According to Morris, entrepreneurs who start from a place of disadvantage often serve niches that are ignored or overlooked by incumbent firms. They’re also more likely to reinvest in their neighborhoods and communities, creating jobs and supporting and promoting other local businesses and organizations in a virtuous cycle.
“My belief — and we don’t yet have empirical evidence for this — but my belief is that when you have enough entrepreneurs in a given neighborhood, it brings more stability to the neighborhood,” Morris said. “It brings social benefits in terms of stabilizing crime, improving high school completion rates. From a poverty perspective, folks don’t have a voice, and as they start to succeed in business, they get a voice, so they’re able to address other issues of concern to their community.”
They’re also able to share their hard-won wisdom and knowledge with others.
“We feature 15 or more of these entrepreneurs in Notre Dame classrooms each semester, and that’s enlightening for students,” Morris said.
Recognizing the value of such work, the Community Foundation of St. Joseph County recently awarded $35,000 to the Entrepreneurship and Adversity Program as part of its spring grants cycle. The Special Projects Grant will support a new drop-in center — The SBEAP Collaboration Hub — in South Bend.
“The Community Foundation of St. Joseph County is committed to enhancing the quality of life in St. Joseph County,” the foundation’s vice president for community impact, Aaron Perri, said. “Partnering with the University of Notre Dame to foster entrepreneurial opportunity is an obvious choice, and we’re excited to see the advancements that this initiative will deliver.”

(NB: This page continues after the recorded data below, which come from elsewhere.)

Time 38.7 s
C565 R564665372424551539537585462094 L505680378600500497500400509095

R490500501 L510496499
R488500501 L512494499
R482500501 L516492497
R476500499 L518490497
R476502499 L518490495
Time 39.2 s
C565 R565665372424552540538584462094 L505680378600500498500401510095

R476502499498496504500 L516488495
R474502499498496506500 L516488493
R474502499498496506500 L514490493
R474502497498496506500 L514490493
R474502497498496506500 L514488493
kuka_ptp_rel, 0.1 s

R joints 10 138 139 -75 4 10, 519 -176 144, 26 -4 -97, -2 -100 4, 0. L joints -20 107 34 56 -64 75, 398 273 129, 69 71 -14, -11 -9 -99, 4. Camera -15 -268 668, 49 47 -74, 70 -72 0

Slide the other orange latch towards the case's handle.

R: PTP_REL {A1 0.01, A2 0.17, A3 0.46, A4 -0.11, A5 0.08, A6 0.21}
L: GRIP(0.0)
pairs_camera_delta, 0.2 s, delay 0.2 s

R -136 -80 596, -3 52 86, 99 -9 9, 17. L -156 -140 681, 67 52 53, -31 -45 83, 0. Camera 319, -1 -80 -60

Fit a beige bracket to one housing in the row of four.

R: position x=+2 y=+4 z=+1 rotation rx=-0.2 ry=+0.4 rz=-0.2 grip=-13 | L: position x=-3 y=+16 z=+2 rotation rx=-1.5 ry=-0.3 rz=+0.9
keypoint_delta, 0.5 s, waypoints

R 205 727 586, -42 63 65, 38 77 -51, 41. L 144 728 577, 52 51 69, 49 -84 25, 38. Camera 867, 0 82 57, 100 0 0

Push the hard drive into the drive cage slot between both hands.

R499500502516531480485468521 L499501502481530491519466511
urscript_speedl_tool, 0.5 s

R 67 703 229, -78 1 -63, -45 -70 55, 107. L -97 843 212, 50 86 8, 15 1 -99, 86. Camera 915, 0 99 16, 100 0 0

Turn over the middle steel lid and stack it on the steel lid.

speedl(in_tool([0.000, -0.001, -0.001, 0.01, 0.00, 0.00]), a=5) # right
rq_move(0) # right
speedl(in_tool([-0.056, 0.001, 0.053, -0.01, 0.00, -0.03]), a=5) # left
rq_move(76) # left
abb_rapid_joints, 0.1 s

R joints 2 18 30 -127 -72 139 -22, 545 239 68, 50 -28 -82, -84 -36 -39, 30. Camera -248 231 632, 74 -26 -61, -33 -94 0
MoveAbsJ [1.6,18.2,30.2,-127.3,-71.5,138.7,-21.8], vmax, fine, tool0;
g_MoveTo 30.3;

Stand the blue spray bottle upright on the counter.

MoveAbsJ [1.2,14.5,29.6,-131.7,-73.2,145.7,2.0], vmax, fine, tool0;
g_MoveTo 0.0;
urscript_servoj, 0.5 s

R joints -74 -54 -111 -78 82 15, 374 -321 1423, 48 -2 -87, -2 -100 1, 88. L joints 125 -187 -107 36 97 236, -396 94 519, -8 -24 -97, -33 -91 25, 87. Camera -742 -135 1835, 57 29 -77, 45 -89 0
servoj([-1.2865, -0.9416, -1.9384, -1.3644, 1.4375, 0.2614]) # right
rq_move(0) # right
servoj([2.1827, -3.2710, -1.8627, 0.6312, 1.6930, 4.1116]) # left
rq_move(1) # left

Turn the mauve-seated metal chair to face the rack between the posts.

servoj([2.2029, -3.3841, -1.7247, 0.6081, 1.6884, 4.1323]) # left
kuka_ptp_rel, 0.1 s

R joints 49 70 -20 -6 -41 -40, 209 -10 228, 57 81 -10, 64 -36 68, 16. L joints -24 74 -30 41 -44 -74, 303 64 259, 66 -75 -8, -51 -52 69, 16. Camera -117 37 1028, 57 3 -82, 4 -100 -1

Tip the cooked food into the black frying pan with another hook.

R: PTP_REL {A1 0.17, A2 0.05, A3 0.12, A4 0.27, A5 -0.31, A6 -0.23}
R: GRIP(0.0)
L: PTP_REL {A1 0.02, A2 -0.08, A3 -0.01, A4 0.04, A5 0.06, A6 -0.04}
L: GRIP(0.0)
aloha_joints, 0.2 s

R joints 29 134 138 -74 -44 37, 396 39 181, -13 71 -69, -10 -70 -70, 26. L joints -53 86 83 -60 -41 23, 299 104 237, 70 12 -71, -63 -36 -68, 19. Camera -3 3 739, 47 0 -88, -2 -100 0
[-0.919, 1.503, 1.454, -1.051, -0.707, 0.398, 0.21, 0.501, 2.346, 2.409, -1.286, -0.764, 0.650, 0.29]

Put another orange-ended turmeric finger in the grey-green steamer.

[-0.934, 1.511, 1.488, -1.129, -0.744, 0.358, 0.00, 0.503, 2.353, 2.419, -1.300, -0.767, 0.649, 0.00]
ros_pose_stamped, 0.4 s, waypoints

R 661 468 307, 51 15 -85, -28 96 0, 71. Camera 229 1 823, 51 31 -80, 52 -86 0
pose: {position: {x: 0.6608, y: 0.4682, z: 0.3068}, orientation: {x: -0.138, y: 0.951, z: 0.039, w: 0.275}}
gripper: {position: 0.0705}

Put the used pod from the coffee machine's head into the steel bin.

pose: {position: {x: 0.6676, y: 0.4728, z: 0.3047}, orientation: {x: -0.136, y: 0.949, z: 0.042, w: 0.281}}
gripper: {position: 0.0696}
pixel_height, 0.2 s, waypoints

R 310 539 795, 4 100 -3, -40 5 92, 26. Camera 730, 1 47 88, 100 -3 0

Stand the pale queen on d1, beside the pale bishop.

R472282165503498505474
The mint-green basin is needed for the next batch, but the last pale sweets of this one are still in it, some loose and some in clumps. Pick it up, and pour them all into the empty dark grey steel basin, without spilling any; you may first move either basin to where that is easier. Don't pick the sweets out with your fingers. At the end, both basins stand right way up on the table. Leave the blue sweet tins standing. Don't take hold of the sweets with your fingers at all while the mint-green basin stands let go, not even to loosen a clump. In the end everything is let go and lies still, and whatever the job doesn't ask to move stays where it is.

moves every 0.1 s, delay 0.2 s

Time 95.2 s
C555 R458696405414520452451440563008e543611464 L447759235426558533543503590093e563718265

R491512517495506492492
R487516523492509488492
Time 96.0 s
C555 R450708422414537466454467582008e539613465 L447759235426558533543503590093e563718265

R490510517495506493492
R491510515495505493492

The hub will open in late August, Morris noted, offering ongoing and expanded training, mentoring, consulting and other services to any of the more than 300 entrepreneurs who have been through the program.
Reflecting on the purpose and meaning of the project, he said, “It is exciting to be able to augment our program while giving Notre Dame a physical downtown presence to support these entrepreneurs.”